Mühlen am Leinakanal

Mühlen am Leinakanal

Schönau vor dem Walde

Obermühle

1369 1789 / 1960er Jahre, Getreidemühle

Untermühle

1369 / unbekannt, Getreidemühle


Emleben

Obermühle (Ratsmühle)

nach 1369 / 1960er Jahre, Getreidemühle mit 3 Mahlgängen, Ölmühle mit 6 Stampfern


Sundhausen

Sundhäuser Mühle

1372/1416 / 1950er Jahre, Getreidemühle mit 3 Mahlgängen und 2 Mahlgängen

Sundhäuser Mühle, Radkammer mit Wasserfall (1992)

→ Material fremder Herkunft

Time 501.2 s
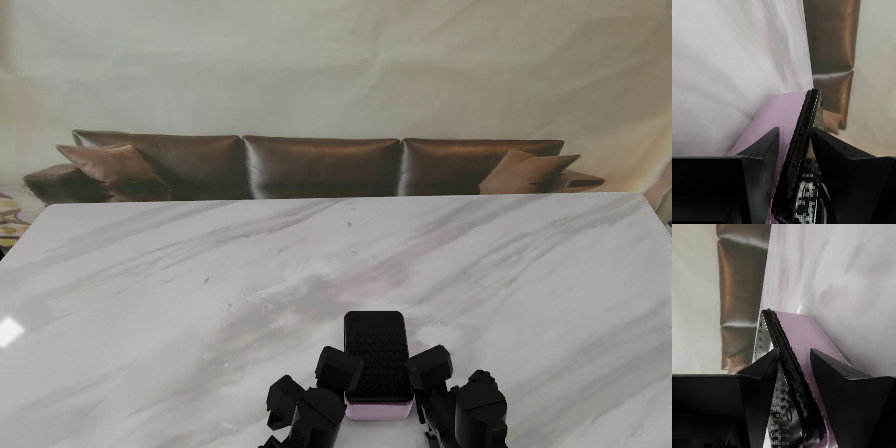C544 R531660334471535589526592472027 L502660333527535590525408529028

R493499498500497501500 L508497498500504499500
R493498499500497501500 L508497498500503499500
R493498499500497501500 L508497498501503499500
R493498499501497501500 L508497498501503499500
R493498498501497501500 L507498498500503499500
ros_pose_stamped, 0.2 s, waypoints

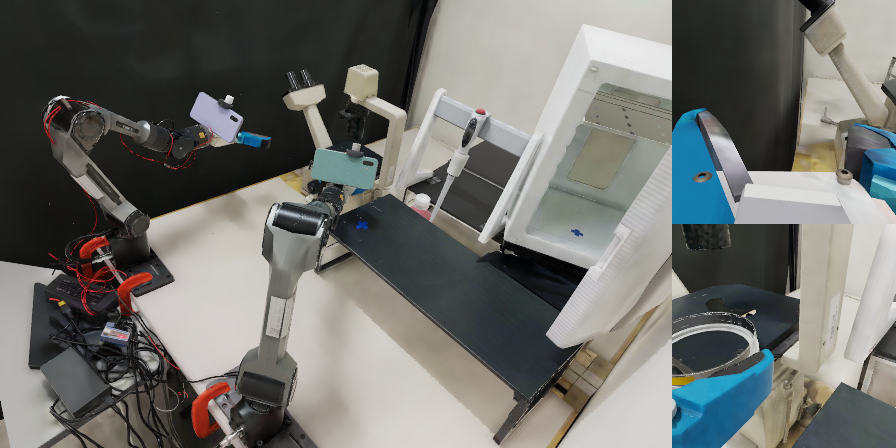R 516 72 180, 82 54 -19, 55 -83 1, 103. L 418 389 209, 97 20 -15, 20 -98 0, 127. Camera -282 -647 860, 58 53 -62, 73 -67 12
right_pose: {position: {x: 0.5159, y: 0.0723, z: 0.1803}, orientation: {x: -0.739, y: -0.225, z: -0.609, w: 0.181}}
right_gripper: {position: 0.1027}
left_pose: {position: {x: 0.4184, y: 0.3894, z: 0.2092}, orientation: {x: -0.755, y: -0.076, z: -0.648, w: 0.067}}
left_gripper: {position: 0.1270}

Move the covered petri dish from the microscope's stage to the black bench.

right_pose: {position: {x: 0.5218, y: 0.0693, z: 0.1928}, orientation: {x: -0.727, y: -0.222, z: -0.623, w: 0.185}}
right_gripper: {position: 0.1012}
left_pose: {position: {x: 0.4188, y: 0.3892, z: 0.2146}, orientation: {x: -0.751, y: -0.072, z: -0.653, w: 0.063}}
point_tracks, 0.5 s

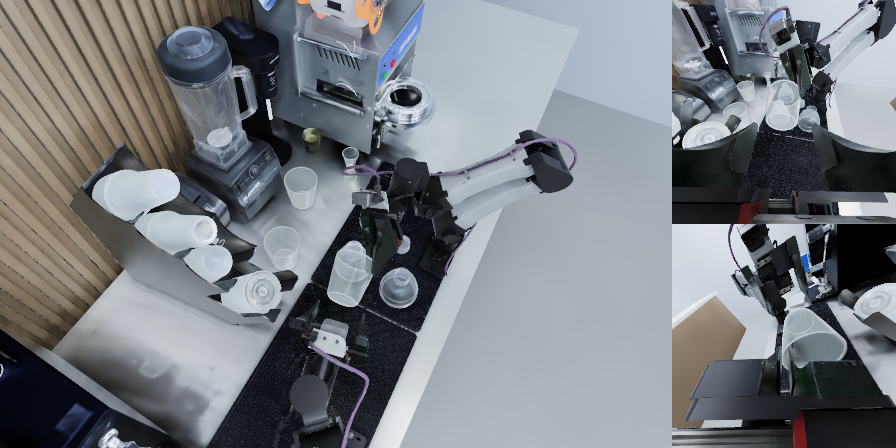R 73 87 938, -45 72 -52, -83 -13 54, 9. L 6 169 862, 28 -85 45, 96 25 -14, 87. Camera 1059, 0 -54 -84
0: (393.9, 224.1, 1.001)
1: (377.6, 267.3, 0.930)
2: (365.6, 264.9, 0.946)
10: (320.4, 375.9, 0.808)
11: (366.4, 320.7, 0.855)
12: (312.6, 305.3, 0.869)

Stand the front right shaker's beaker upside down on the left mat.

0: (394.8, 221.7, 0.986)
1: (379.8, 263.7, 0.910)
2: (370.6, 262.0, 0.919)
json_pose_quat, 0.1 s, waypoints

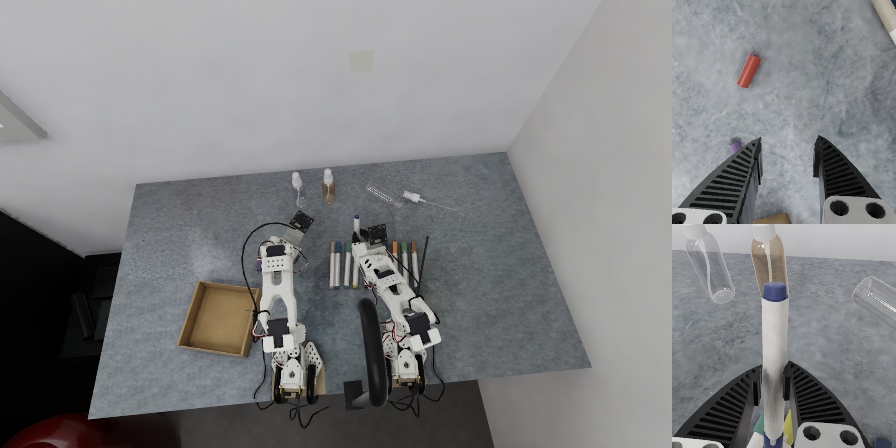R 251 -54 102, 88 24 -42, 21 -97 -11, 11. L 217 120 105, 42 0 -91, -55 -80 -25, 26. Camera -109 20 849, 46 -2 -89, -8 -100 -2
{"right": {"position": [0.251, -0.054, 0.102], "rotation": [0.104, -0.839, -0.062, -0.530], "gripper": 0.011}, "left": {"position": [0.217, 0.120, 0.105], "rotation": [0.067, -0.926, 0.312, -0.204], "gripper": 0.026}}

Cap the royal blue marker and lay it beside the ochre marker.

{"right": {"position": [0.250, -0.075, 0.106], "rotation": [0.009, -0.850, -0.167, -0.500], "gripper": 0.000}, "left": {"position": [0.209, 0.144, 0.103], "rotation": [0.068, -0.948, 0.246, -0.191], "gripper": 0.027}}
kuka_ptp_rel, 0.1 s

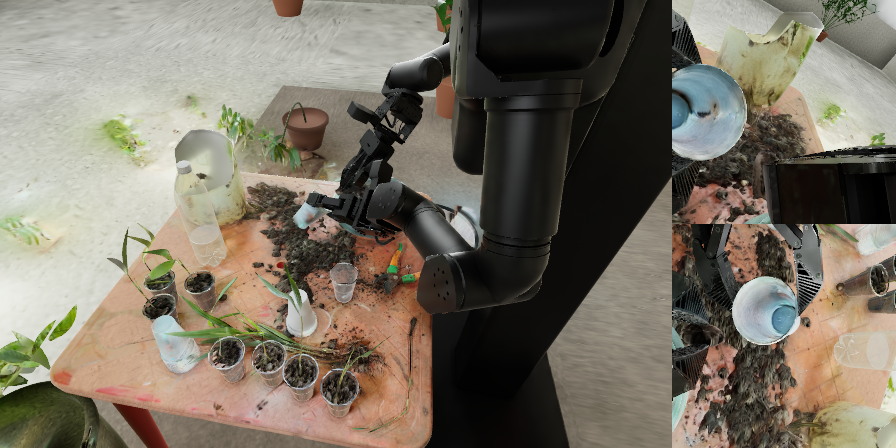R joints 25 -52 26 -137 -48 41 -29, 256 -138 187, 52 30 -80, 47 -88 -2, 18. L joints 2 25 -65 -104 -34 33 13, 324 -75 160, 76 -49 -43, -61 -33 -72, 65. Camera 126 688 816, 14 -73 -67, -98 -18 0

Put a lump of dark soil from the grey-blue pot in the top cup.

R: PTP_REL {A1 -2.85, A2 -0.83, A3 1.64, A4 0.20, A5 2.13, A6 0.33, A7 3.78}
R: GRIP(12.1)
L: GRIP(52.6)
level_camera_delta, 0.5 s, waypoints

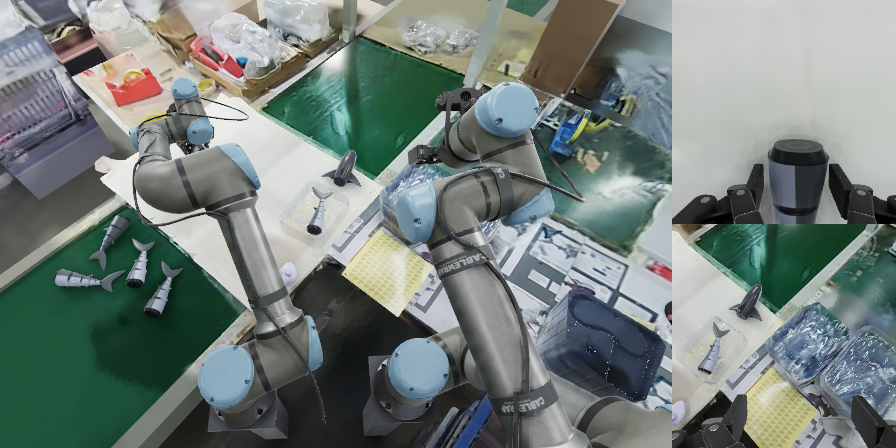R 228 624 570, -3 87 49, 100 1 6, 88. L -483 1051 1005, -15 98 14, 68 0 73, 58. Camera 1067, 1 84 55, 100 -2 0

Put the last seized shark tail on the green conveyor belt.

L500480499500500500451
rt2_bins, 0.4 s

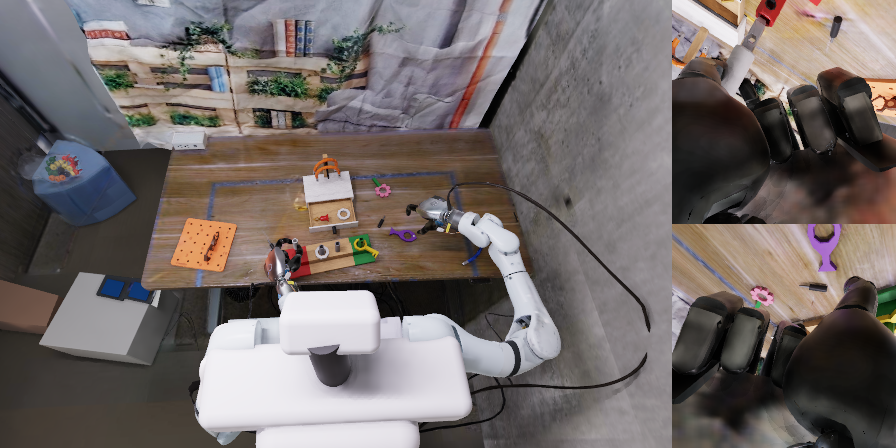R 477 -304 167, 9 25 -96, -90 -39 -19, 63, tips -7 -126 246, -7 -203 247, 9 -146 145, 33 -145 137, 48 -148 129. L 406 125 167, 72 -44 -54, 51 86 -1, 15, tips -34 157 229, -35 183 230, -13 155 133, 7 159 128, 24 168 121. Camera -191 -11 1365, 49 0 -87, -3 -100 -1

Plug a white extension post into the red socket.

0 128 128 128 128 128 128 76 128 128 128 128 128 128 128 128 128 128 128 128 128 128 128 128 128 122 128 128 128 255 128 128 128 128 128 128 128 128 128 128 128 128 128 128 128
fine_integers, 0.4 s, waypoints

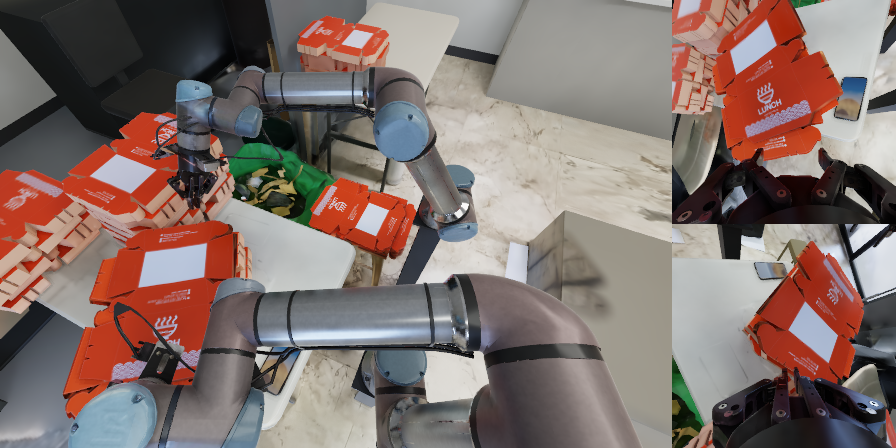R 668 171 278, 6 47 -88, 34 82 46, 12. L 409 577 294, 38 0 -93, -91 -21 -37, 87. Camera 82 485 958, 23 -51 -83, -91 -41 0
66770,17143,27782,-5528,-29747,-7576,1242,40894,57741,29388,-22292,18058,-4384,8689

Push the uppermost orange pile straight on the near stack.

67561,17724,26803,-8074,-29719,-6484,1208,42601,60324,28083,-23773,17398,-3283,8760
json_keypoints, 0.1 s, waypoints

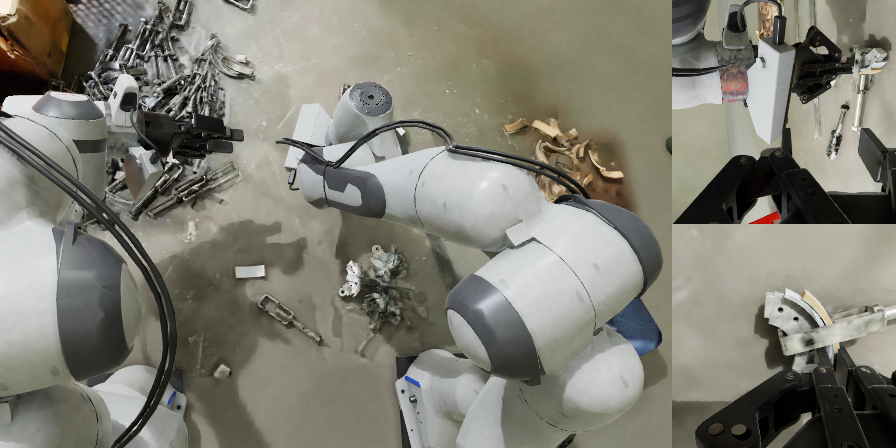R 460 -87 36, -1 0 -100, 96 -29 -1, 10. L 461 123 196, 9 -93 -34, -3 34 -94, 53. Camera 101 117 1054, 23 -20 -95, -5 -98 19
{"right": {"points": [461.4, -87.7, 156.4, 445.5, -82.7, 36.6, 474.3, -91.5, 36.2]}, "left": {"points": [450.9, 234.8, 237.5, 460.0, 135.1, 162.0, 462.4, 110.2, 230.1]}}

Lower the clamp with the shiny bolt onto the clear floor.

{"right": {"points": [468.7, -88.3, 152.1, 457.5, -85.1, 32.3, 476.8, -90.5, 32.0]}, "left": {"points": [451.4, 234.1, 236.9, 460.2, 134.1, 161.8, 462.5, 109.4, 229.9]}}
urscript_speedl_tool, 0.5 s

Von der Sundhäuser Mühle wurde erstmals 1372 gesprochen. 1390 erwähnte eine Urkunde des Landgrafen Balthasar die Überlassung eines Bauplatzes zur Anlage einer Mühle an seinen Diener Dietmar Smede gegen einen ansehnlichen Zins. Zum Bau kam er zunächst offensichtlich noch nicht, denn 1416 verkauft jener Smede sein Mühlrecht und den Bauplatz an den Schreiber des Landgrafen Friedrich II., Urban von Kruthusen. Das Datum des Mühlenbaus ist unbekannt. Ihre Errichtung war allerdings erst durch den Bau des Leinakanals möglich geworden. 1922 schrieb der Geheime Baurat Doell, dass die Mühle noch besteht (Doell, A., 1922, S.15). Bis 1653 reichte das Wasser des Leinakanals nur für einen Mühlgang. Nachdem durch den Flößgraben die Wasserkraft verstärkt wurde, hatte sie 14 Fuß (1 Fuß = 0,287 m) Gefälle und konnte mit 2 Mahlgängen arbeiten. Im Jahre 1993 waren die Mühlengebäude nur noch Ruinen. Die neuen Eigentümer haben auf dem Grundstück ein Wohnhaus gebaut.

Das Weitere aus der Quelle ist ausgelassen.